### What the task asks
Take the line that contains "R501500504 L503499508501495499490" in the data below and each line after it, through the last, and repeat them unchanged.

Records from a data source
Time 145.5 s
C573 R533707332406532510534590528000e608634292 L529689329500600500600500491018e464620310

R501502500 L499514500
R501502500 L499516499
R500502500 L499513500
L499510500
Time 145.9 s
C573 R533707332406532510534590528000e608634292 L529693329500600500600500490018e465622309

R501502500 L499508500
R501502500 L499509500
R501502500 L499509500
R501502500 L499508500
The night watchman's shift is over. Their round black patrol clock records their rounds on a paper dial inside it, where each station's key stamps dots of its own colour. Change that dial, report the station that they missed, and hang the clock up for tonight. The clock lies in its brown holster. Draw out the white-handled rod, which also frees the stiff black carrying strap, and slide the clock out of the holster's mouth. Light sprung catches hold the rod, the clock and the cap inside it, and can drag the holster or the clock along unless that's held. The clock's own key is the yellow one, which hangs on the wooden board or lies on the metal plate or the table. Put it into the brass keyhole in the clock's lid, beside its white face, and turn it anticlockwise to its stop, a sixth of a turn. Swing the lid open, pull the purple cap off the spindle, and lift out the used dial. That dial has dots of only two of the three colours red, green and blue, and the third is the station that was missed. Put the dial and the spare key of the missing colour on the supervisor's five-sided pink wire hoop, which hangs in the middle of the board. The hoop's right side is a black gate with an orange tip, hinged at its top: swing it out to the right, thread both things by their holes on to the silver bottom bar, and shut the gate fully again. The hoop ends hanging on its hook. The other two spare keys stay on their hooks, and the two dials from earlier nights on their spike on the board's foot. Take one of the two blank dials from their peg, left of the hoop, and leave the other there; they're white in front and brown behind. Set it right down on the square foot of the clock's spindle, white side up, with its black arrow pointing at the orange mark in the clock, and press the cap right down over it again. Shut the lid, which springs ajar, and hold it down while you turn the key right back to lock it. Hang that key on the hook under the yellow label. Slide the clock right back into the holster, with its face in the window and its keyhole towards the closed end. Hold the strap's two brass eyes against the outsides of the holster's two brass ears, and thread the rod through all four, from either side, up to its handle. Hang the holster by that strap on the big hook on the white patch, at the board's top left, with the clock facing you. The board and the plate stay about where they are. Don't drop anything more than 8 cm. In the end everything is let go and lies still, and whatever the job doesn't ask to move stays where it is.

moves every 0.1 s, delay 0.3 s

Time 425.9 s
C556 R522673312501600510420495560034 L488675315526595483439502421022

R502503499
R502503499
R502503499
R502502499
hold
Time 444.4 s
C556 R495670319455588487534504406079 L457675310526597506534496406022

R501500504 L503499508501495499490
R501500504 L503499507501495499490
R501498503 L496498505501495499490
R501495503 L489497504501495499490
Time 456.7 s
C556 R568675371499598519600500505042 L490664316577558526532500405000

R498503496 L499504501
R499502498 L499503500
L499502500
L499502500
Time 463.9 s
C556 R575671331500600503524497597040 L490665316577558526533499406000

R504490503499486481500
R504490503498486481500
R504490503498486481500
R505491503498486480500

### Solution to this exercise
R501500504 L503499508501495499490
R501500504 L503499507501495499490
R501498503 L496498505501495499490
R501495503 L489497504501495499490
Time 456.7 s
C556 R568675371499598519600500505042 L490664316577558526532500405000

R498503496 L499504501
R499502498 L499503500
L499502500
L499502500
Time 463.9 s
C556 R575671331500600503524497597040 L490665316577558526533499406000

R504490503499486481500
R504490503498486481500
R504490503498486481500
R505491503498486480500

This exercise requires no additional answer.